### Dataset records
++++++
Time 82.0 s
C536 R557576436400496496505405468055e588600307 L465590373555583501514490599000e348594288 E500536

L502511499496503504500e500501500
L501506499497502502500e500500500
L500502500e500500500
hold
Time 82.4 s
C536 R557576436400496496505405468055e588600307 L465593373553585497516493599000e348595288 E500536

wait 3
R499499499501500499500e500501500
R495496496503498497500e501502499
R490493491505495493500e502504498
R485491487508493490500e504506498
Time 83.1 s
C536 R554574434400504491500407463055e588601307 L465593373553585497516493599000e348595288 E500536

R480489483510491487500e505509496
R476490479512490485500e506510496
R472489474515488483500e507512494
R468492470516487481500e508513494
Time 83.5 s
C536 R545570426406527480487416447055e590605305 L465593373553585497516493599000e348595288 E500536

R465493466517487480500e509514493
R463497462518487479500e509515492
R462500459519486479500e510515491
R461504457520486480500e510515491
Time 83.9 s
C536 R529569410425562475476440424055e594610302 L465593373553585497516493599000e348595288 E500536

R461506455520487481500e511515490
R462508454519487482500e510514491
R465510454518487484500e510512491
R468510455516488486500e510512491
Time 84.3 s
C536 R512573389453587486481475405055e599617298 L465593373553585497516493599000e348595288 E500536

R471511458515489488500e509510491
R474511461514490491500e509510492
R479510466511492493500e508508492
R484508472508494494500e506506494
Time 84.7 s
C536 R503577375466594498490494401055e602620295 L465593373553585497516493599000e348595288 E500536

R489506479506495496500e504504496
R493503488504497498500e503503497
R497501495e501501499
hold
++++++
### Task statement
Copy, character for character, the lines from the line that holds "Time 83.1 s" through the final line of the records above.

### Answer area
Time 83.1 s
C536 R554574434400504491500407463055e588601307 L465593373553585497516493599000e348595288 E500536

R480489483510491487500e505509496
R476490479512490485500e506510496
R472489474515488483500e507512494
R468492470516487481500e508513494
Time 83.5 s
C536 R545570426406527480487416447055e590605305 L465593373553585497516493599000e348595288 E500536

R465493466517487480500e509514493
R463497462518487479500e509515492
R462500459519486479500e510515491
R461504457520486480500e510515491
Time 83.9 s
C536 R529569410425562475476440424055e594610302 L465593373553585497516493599000e348595288 E500536

R461506455520487481500e511515490
R462508454519487482500e510514491
R465510454518487484500e510512491
R468510455516488486500e510512491
Time 84.3 s
C536 R512573389453587486481475405055e599617298 L465593373553585497516493599000e348595288 E500536

R471511458515489488500e509510491
R474511461514490491500e509510492
R479510466511492493500e508508492
R484508472508494494500e506506494
Time 84.7 s
C536 R503577375466594498490494401055e602620295 L465593373553585497516493599000e348595288 E500536

R489506479506495496500e504504496
R493503488504497498500e503503497
R497501495e501501499
hold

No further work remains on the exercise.